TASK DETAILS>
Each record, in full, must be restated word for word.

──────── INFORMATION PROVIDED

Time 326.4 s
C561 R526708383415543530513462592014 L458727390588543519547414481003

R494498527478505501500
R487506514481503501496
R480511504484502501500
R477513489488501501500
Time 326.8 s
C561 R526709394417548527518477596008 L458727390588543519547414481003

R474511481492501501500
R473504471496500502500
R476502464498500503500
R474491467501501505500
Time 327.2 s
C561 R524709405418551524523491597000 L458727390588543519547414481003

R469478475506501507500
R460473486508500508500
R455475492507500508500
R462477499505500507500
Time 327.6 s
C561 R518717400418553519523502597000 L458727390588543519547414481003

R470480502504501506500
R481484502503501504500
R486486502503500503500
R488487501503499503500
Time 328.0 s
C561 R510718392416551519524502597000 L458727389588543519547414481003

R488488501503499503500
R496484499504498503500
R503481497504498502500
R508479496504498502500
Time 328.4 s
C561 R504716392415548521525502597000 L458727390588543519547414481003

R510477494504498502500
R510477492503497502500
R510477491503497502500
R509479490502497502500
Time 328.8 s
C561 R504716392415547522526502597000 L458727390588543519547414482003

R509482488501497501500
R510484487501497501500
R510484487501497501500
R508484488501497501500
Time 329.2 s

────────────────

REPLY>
Time 326.4 s
C561 R526708383415543530513462592014 L458727390588543519547414481003

R494498527478505501500
R487506514481503501496
R480511504484502501500
R477513489488501501500
Time 326.8 s
C561 R526709394417548527518477596008 L458727390588543519547414481003

R474511481492501501500
R473504471496500502500
R476502464498500503500
R474491467501501505500
Time 327.2 s
C561 R524709405418551524523491597000 L458727390588543519547414481003

R469478475506501507500
R460473486508500508500
R455475492507500508500
R462477499505500507500
Time 327.6 s
C561 R518717400418553519523502597000 L458727390588543519547414481003

R470480502504501506500
R481484502503501504500
R486486502503500503500
R488487501503499503500
Time 328.0 s
C561 R510718392416551519524502597000 L458727389588543519547414481003

R488488501503499503500
R496484499504498503500
R503481497504498502500
R508479496504498502500
Time 328.4 s
C561 R504716392415548521525502597000 L458727390588543519547414481003

R510477494504498502500
R510477492503497502500
R510477491503497502500
R509479490502497502500
Time 328.8 s
C561 R504716392415547522526502597000 L458727390588543519547414482003

R509482488501497501500
R510484487501497501500
R510484487501497501500
R508484488501497501500
Time 329.2 s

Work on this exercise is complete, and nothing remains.